124805.fb2 Marfil y monas y pavos reales - читать онлайн бесплатно полную версию книги . Страница 2

Marfil y monas y pavos reales - читать онлайн бесплатно полную версию книги . Страница 2

—Bien, hijo, podría ser que estuvieses exagerando un poquito —dijo.

El chico se golpeó en el delgado pecho.

—No más de lo necesario para darle a su magnificencia la idea correcta. Está claro que es usted un hombre de gran experiencia, juez de lo mejor, así como dispuesto a recompensar con generosidad el leal servicio. Venga, déjeme acompañarlo a un alojamiento o a lo que pueda desear, y luego juzgue usted mismo si Pummairam le ha guiado bien.

Everard asintió. Tenía el mapa de Tiro grabado en la memoria; no necesitaba un guía. Sin embargo, sería natural que un recién llegado lo contratase. Además, el chico evitaría que otros le molestasen y podría darle algunos buenos consejos.

—Muy bien, guíame hasta donde debo ir. ¿Tu nombre es Pummairam?

—Sí, señor. —Como el joven no mencionó a su padre como era la costumbre, probablemente no sabía quién había sido—. ¿Puedo preguntar cómo debe este humilde sirviente dirigirse a su amo?

—Nada de título.

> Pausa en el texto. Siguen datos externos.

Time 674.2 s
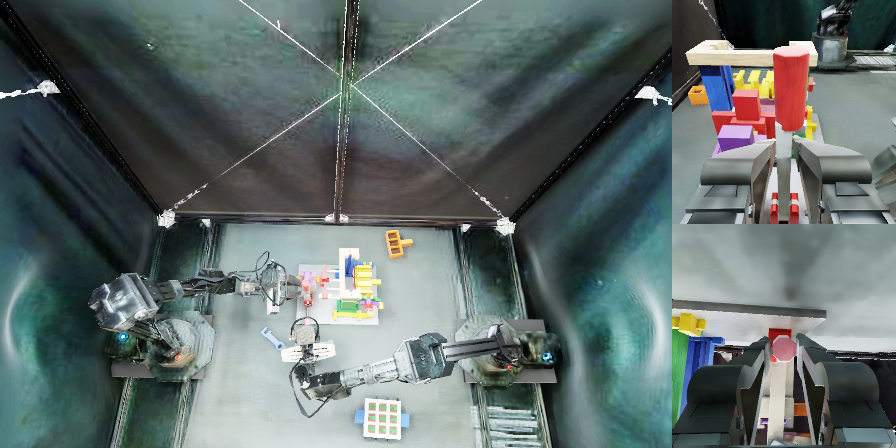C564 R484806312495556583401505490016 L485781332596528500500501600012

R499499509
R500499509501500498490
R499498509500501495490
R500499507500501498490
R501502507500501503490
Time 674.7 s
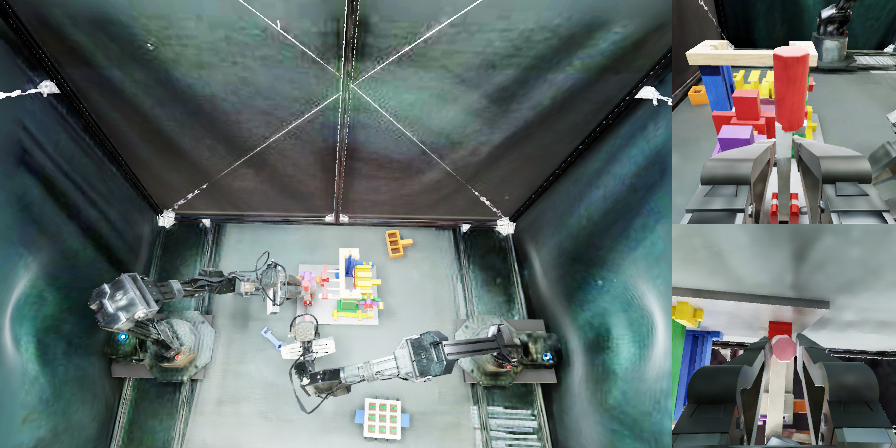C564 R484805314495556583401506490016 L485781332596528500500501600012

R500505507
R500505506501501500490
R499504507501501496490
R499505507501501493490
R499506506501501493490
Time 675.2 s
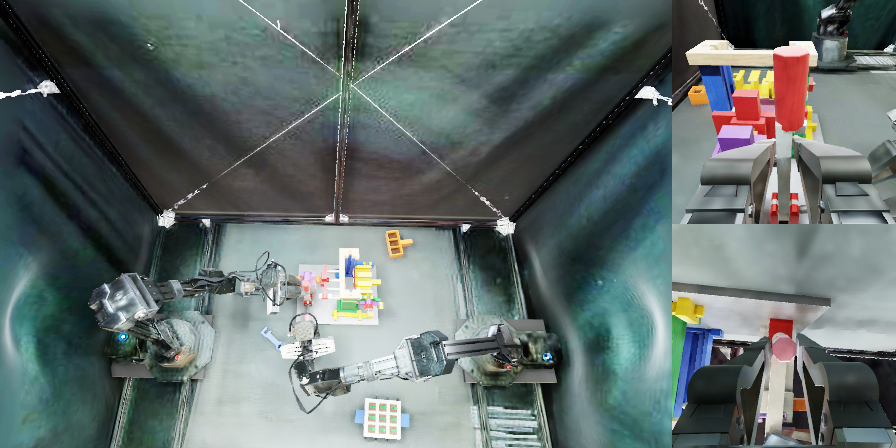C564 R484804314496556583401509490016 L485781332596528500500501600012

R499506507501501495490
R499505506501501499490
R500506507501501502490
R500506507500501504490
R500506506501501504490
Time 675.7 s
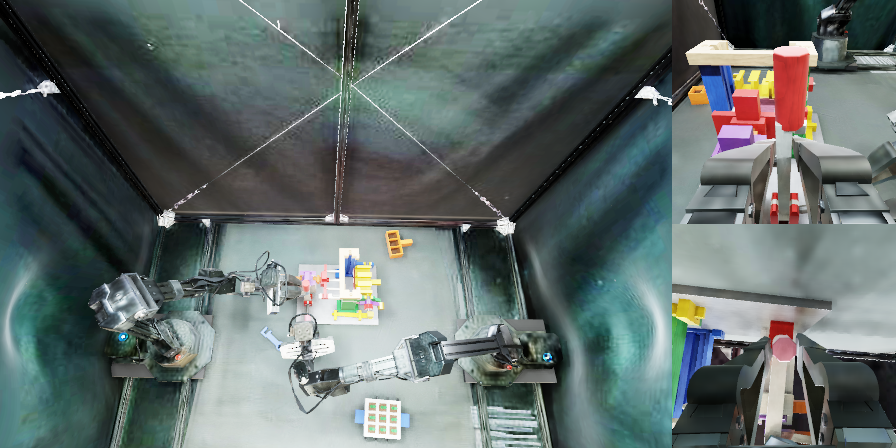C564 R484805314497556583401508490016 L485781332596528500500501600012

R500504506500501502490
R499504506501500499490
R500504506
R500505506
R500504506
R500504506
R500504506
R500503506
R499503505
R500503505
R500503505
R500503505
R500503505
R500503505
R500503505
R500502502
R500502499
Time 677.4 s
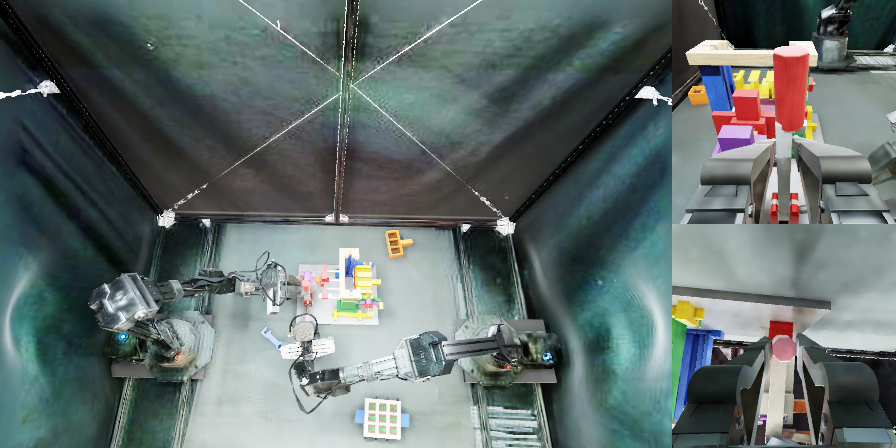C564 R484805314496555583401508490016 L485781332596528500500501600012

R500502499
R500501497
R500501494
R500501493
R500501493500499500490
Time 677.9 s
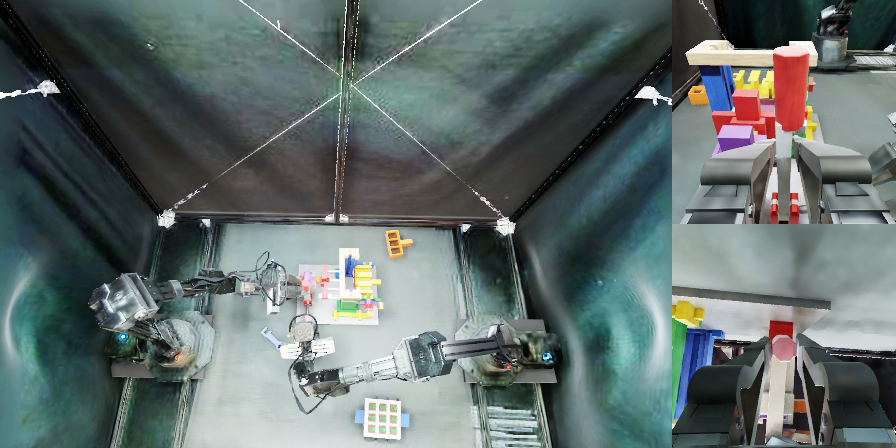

Soy Eborix, hijo de Mannoch, de un país más allá de los aqueos. —Como ya no le escuchaba Mago, el patrullero pudo añadir—: Busco a Zakarbaal de Sidón, que representa a los suyos en esta ciudad. —Eso significaba que Zakarbaal representaba la firma de su familia entre los tirios y que se encargaba de los asuntos entre visitas de sus barcos—. He oído que su casa se encuentra en la, humm, calle de los Cereros. ¿Puedes mostrarme el camino?

—Claro, claro. —Pummairam cogió las cosas de Everard—. Simplemente, dígnese a acompañarme.

En realidad, no era difícil orientarse. Como ciudad planificada, en lugar de haber crecido de forma orgánica durante siglos, Tiro estaba distribuida más o menos como una red. Las vías públicas estaban pavimentadas, disponían de alcantarillado y eran razonablemente amplias dada la escasez de suelo de la isla. No tenían aceras, pero eso no importaba, porque exceptuando unas cuantas rutas de transporte, no se permitía que las bestias de carga las recorriesen fuera de la zona de los muelles; ni tampoco la gente tiraba nada en las vías públicas. La rotulación y los indicadores también faltaban, claro, pero eso tampoco importaba, ya que casi cualquiera se sentiría feliz de dar indicaciones sólo por intercambiar unas palabras con un extranjero o tener la oportunidad de proponer un negocio.

Las paredes se levantaban a izquierda y derecha, casi sin ventanas, cercando las casas interiores en un esquema que prevalecería durante milenios en los países mediterráneos. Frenaban la brisa y reflejaban el calor de] sol y los sonidos, y entre ellas se movían olores intensos. Pero Everard disfrutaba del lugar. Todavía más que en el puerto, la multitud se movía, se empujaba, hacía gestos, reía la gente, hablaba como una ametralladora, cantaba, gritaba. Los mozos bajo sus cargas, los porteadores de literas llevaban de vez en cuando a algún ciudadano rico y se abrían paso entre marineros, artesanos, vendedores, obreros, esposas, artistas, agricultores y pastores, extranjeros de un extremo a otro del mar del centro del mundo, entre todas las condiciones y los modos de, vida. Si la mayoría de las prendas tenían colores apagados, muchas eran extravagantes y ninguna parecía no cubrir un cuerpo que no rebosase de energía.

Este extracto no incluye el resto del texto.